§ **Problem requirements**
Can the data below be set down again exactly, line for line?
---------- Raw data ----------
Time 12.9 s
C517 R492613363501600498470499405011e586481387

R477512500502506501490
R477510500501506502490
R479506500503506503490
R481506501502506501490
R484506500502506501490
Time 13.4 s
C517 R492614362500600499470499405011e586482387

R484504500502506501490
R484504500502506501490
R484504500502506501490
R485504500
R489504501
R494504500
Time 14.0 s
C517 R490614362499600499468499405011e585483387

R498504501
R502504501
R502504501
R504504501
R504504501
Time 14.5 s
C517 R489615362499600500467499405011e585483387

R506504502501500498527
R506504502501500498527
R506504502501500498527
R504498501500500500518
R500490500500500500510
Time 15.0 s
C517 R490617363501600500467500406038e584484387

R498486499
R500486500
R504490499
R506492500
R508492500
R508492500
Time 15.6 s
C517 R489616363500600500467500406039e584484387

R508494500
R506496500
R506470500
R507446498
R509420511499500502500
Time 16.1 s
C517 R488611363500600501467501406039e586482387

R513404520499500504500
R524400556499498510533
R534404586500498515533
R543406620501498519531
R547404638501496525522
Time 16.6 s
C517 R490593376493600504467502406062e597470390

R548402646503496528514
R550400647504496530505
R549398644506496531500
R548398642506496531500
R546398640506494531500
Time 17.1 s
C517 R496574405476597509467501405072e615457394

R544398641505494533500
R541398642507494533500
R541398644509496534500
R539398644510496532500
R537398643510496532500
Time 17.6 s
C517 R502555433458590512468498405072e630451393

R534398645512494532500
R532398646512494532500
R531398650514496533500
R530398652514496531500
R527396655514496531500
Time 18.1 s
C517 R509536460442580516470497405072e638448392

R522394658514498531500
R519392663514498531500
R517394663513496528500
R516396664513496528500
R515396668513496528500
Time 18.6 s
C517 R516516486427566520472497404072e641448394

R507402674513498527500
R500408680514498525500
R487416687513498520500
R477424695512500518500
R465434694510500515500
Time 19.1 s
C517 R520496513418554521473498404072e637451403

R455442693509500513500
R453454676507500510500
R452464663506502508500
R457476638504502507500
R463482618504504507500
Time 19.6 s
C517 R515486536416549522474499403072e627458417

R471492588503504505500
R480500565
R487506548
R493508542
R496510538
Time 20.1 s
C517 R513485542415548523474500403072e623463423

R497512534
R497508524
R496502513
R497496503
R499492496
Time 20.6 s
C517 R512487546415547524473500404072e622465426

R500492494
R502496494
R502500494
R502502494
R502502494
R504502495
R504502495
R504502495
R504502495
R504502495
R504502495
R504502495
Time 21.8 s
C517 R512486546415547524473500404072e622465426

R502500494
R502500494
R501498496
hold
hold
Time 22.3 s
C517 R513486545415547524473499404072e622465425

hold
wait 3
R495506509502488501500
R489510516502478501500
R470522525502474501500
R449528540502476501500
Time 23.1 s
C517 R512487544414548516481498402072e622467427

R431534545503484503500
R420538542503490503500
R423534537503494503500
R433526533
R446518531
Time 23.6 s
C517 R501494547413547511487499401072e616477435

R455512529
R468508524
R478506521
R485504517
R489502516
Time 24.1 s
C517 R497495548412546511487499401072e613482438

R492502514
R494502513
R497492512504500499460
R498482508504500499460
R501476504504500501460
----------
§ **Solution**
Time 12.9 s
C517 R492613363501600498470499405011e586481387

R477512500502506501490
R477510500501506502490
R479506500503506503490
R481506501502506501490
R484506500502506501490
Time 13.4 s
C517 R492614362500600499470499405011e586482387

R484504500502506501490
R484504500502506501490
R484504500502506501490
R485504500
R489504501
R494504500
Time 14.0 s
C517 R490614362499600499468499405011e585483387

R498504501
R502504501
R502504501
R504504501
R504504501
Time 14.5 s
C517 R489615362499600500467499405011e585483387

R506504502501500498527
R506504502501500498527
R506504502501500498527
R504498501500500500518
R500490500500500500510
Time 15.0 s
C517 R490617363501600500467500406038e584484387

R498486499
R500486500
R504490499
R506492500
R508492500
R508492500
Time 15.6 s
C517 R489616363500600500467500406039e584484387

R508494500
R506496500
R506470500
R507446498
R509420511499500502500
Time 16.1 s
C517 R488611363500600501467501406039e586482387

R513404520499500504500
R524400556499498510533
R534404586500498515533
R543406620501498519531
R547404638501496525522
Time 16.6 s
C517 R490593376493600504467502406062e597470390

R548402646503496528514
R550400647504496530505
R549398644506496531500
R548398642506496531500
R546398640506494531500
Time 17.1 s
C517 R496574405476597509467501405072e615457394

R544398641505494533500
R541398642507494533500
R541398644509496534500
R539398644510496532500
R537398643510496532500
Time 17.6 s
C517 R502555433458590512468498405072e630451393

R534398645512494532500
R532398646512494532500
R531398650514496533500
R530398652514496531500
R527396655514496531500
Time 18.1 s
C517 R509536460442580516470497405072e638448392

R522394658514498531500
R519392663514498531500
R517394663513496528500
R516396664513496528500
R515396668513496528500
Time 18.6 s
C517 R516516486427566520472497404072e641448394

R507402674513498527500
R500408680514498525500
R487416687513498520500
R477424695512500518500
R465434694510500515500
Time 19.1 s
C517 R520496513418554521473498404072e637451403

R455442693509500513500
R453454676507500510500
R452464663506502508500
R457476638504502507500
R463482618504504507500
Time 19.6 s
C517 R515486536416549522474499403072e627458417

R471492588503504505500
R480500565
R487506548
R493508542
R496510538
Time 20.1 s
C517 R513485542415548523474500403072e623463423

R497512534
R497508524
R496502513
R497496503
R499492496
Time 20.6 s
C517 R512487546415547524473500404072e622465426

R500492494
R502496494
R502500494
R502502494
R502502494
R504502495
R504502495
R504502495
R504502495
R504502495
R504502495
R504502495
Time 21.8 s
C517 R512486546415547524473500404072e622465426

R502500494
R502500494
R501498496
hold
hold
Time 22.3 s
C517 R513486545415547524473499404072e622465425

hold
wait 3
R495506509502488501500
R489510516502478501500
R470522525502474501500
R449528540502476501500
Time 23.1 s
C517 R512487544414548516481498402072e622467427

R431534545503484503500
R420538542503490503500
R423534537503494503500
R433526533
R446518531
Time 23.6 s
C517 R501494547413547511487499401072e616477435

R455512529
R468508524
R478506521
R485504517
R489502516
Time 24.1 s
C517 R497495548412546511487499401072e613482438

R492502514
R494502513
R497492512504500499460
R498482508504500499460
R501476504504500501460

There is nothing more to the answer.